Neneh Cherry is the absolute boss. Here she is on stage at the Albert Hall, absolutely killing it in support of her recent Four Tet and 3D (of Massive Attack fame) produced album Broken Politics, an album that has rocketed her to the kind of critical acclaim that came with her seminal debut album Raw Like Sushi, and it’s heartwarming to see how absolutely thrilled she looks at the adoration coming back to her from the crowd. She is positively beaming after every song, removing her earplugs so she can take it all in, basking in the warmth of the wild applause and whoops that greet the end of every song. It’s wonderful to see someone who, in all honesty, could be a heritage act touring said debut album on a wave of nostalgia for the late 80s/early 90s, almost ignoring her back catalogue in favour of playing pretty much the entirety of her brilliant new album. She doesn’t appear to give two fucks about pleasing some of the older members of the crowd (a few who, having been down the front at the start and unprepared for the rumbling bass and dance beats that follow, are now making their way the back), and it’s wholly refreshing.

She starts off with the gorgeous ‘Fallen Leaves’, stumbling adorably over the 2nd verse (which she blames on an extended lunch at local steak palace Hawksmoor), the twinkling Four Tet harps taken straight from his Morning/Evening album sounding wonderful, Cherry telling us, “Just because I’m down/Doesn’t mean you can step all over me” in her beautiful voice, it is a beguiling start. She immediately ups the ante with the stomping ‘Shotgun Shack’, the two DJs at the back creating a shuffling 90s beat which Cherry sings and raps over, stalking the stage and meaning every word she’s spitting.

What follows is one of the highlights of the evening, an extended trip hop jam in the form of ‘Deep Vein Thrombosis’, the bass absolutely tearing through the venue as Cherry repeatedly skanks, whipping the crowd up; it’s a lost Massive Attack collab that beats anything they’ve done in the last decade.

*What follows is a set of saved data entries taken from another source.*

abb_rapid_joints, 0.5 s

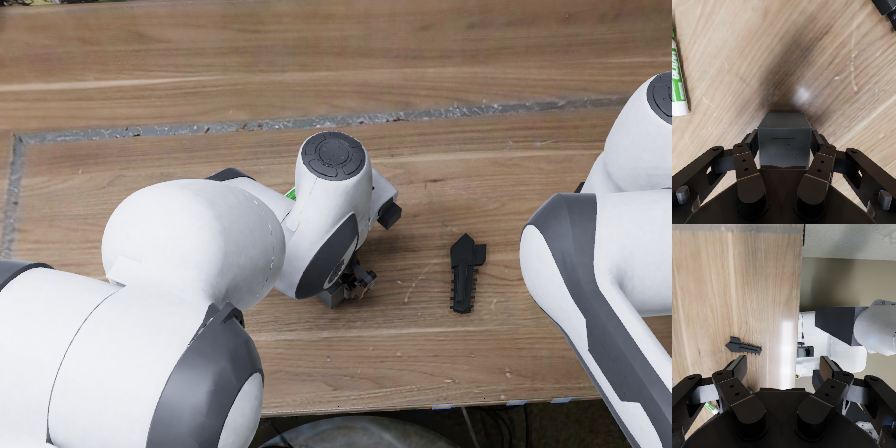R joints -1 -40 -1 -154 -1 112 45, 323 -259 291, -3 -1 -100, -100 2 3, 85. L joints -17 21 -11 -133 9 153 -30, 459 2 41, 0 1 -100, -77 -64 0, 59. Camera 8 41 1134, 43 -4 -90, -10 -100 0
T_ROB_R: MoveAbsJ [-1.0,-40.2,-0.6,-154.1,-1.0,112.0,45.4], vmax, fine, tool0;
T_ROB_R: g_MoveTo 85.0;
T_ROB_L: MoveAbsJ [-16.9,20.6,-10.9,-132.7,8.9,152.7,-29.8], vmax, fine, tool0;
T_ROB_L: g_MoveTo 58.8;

She plays a song from her little known previous album Blank Project and it’s basically an extraordinary jungle rave up – if you’ve come to see ‘Manchild’, then you’re probably currently very disappointed. ‘Synchronised Devotion’ is utterly exquisite, Rosie on the xylophone accompanying a beat-less Cherry in bewitching fashion, the crowd in hushed awe.

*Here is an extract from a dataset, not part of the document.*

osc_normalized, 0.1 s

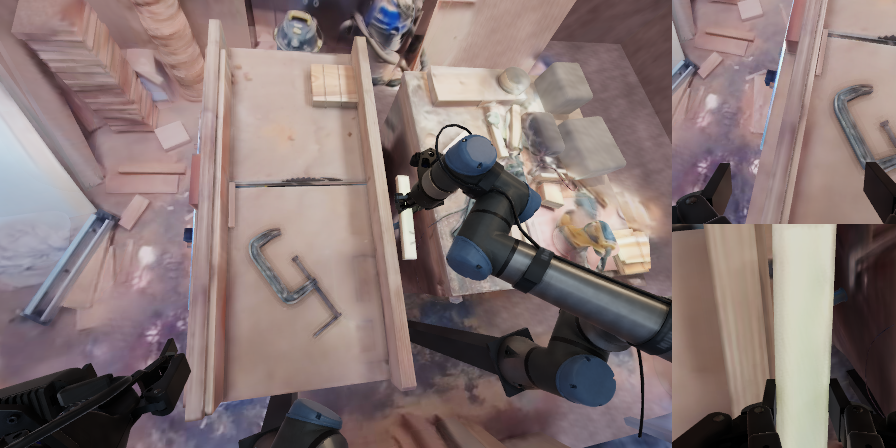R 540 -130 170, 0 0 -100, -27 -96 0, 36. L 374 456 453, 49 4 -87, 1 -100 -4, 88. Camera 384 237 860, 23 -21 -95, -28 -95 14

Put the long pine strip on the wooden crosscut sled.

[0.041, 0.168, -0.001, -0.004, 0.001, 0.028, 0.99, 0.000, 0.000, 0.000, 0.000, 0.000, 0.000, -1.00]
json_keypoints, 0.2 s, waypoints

Obviously she’s not going to ignore the whole back catalogue business completely, and sure enough ‘Manchild’ gets a rousing response, but nothing that matches the response she gets when she plays ‘Natural Skin Deep’ from Broken Politics, the air horn intro ripping the venue into a full early 90s rave up, Cherry repeating “my love goes on and on” over and over as the steel drum sample ripples behind the beats, strobe lights flashing, air horn punctuating the whole thing, it’s shit-eating grin stuff.

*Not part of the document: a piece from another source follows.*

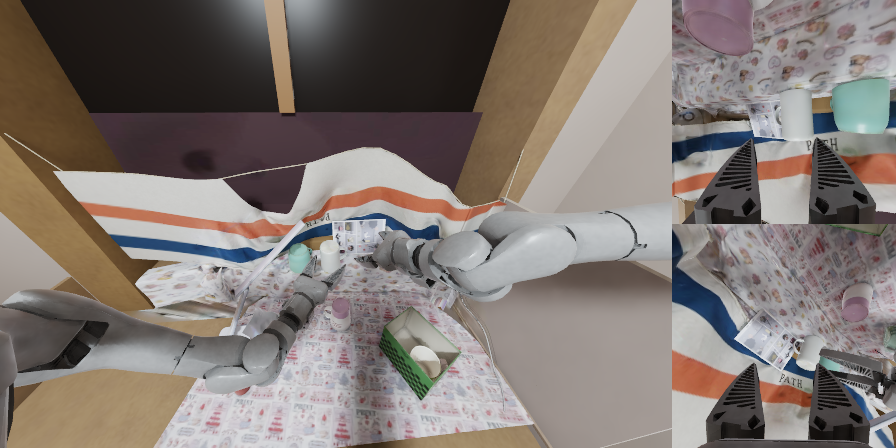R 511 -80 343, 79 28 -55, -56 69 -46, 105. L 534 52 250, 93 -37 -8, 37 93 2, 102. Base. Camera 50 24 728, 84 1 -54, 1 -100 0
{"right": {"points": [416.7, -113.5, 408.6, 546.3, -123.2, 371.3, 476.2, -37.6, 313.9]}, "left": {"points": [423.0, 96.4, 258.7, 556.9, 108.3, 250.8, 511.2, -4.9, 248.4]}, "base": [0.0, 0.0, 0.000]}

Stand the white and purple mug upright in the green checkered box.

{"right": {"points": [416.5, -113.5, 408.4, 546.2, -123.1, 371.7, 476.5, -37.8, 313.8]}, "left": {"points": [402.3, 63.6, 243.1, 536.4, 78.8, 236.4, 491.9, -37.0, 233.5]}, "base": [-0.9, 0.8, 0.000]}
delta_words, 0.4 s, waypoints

She leaves the stage after a poignant ‘Soldier’, returning for the inevitable encore which throws up a major surprise. Alluding to doing a cover, she actually plays her 1994 collab with Youssou N’Dour, ‘7 Seconds’, with one of the DJs taking the N’Dour role, and it’s ridiculously good, a stunned crowd singing along to one of the very best songs of the 90s, and all of a sudden nostalgia is the greatest thing ever. Followed by a barnstorming ‘Buffalo Stance’, Cherry has sated the older (and younger, tbf) crowd’s thirst for the ‘hits’ whilst still maintaining her current hipster credentials, it’s quite the feat. Her parting grin says it all; this has been a masterclass in reinvention, remaining relevant, and also nodding to your past. Extraordinarily good.